Julia 1.0, tight-binding benchmark and array slices


following the recent release of Julia 1.0 I updated a small benchmark tight-binding program that I have implemented in Fortran, C++ with Eigen, C++ with Armadillo, and python/numpy. Roughly, the Fortran and both C++ versions are equivalent both in terms of LOC and performance. The Julia and Numpy versions are roughly the same in terms of LOC, about half the LOC of the Fortran/C++ versions. The Numpy version, however, is very slow, roughly a factor of 50 slower than Fortran (excluding the part which is just a lapack call).

Now, previously in the Julia 0.4 timeframe, the Julia version was about half as fast as the Fortran/C++ versions. That version used the Devectorize package, which seems to have been unmaintained now for several years. I was unable to make it work with julia 0.6.x, not to mention 1.0. However, it seems that as of Julia 0.6 there is the “@.” macro which does roughly the same as the @devec macro from Devectorize(?). With @. for a few critical operations, Julia 1.0 is a factor of 1.7 slower than Fortran. Without @., about a factor of 2.1 slower.
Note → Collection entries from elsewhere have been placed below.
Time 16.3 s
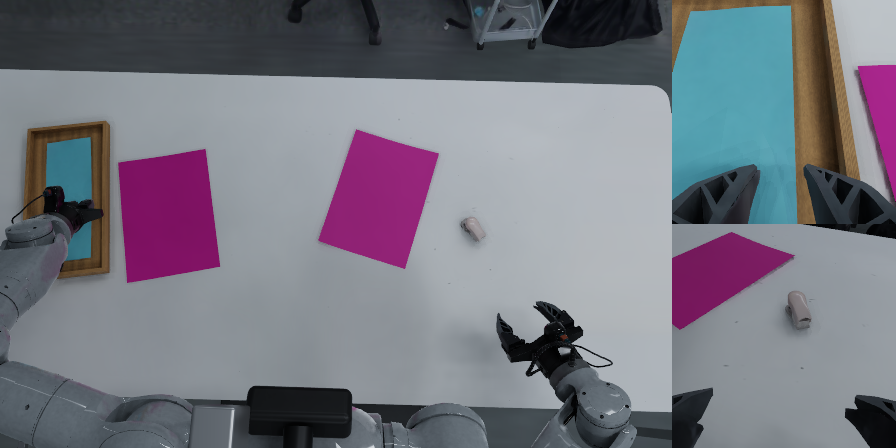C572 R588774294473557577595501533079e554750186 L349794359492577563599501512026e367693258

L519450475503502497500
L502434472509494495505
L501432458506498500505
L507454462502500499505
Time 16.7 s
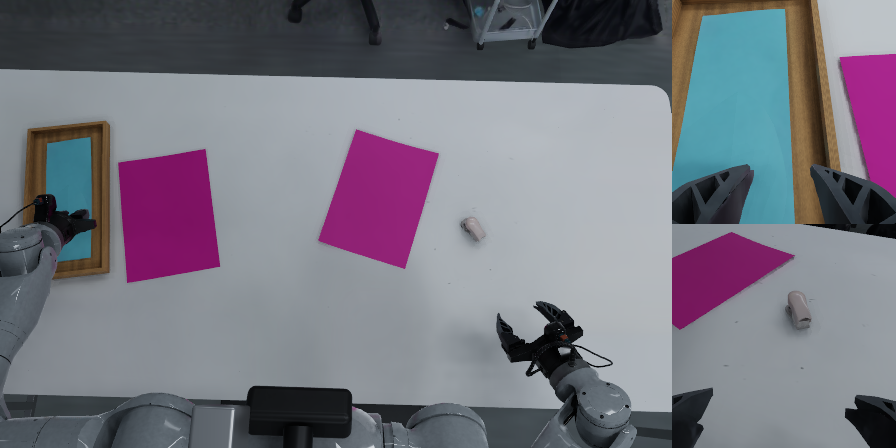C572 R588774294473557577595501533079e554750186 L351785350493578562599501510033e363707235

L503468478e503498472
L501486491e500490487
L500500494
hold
However, if I rewrite those expression as manual loops, Julia is only a factor of 1.1 slower than Fortran, that is, more or less the same! Very impressive!

Although slightly disappointing that I had to resort to writing manual loops for performance. Is there some trick I’m missing? The expressions in question are all of the form

@. v[:] = atoms[bj,:] - atoms[bi,:]

which I rewrite as an explicit loop like:

for z = 1:3
v[z] = atoms[bj,z] - atoms[bi,z]

Does Julia create a copy as part of the slicing operation, or what makes the array syntax slow? The @time macro does report a lot of allocations due to this, whether it’s an actual copy, an array descriptor for the slice, or whatever. Allocations for one particular case:

  • Unoptimized: 3.83 M
  • Using @.: 2.55 M
  • Explicit loops: 4

Is there anything that can be done here?

1 Like

You want to do

@views @. v = atoms[bj,:] - atoms[bi,:]

But there is a performance regression on Julia v1.0 which does currently slow down broadcasting.

(Note: Don’t forget to @inbounds or @inbounds @simd that for loop in the benchmarks :slight_smile:)


That sounds like a great benchmark.

Yes, that’s precisely what happens — slicing isn’t able to be “devectorized” like all other function calls. You can use @views alongside the @. macro to instead make slicing return a lazy view instead of a copy.


Also, try julia -O3 and @simd.

1 Like

You are also using an access pattern optimal for row major storage, whereas Julia uses column major storage. Flip the array dimensions and you might see increased performance.


If the second dimension is small and you always use it together, not only would it be better to transpose it, but using an Array of SVectors (from StaticArrays.jl) would likely help too.

1 Like

Thanks for all the suggestions. A little more experimenting showed that for this particular case:

  • @views helps a bit
  • -O3 doesn’t seem to have any effect
  • transposing the atoms array did help a little bit. Surprisingly little, but my largest atoms array is about 10 kB, so it all fits in L1 cache anyhow. I guess the biggest benefit might be to enable SIMD, but OTOH with only 3 elements the benefits of SIMD are, well, minute.

All in all, with transposed atoms array I got:

  • Explicit loops + @inbounds @simd: 0.96 x Fortran
  • Slices with @views @.: 1.34 x Fortran

Pretty nice!


Being able to see the code would be nice.


I’d love to, but the code was originally a homework exercise for a course, and AFAIK they are still giving this course, so it’d be a bit bad style to give out the exercise answer. Come to think of it, I should ask if they are still using this same exercise, if not I guess there’s nothing to prevent releasing it.


Well, to wake up this semi-zombie thread, I asked and got permission for releasing the code, wooo! So here it is: https://gitlab.com/jabl/tb

Please let me know if you have issues running it, or any other feedback for that matter!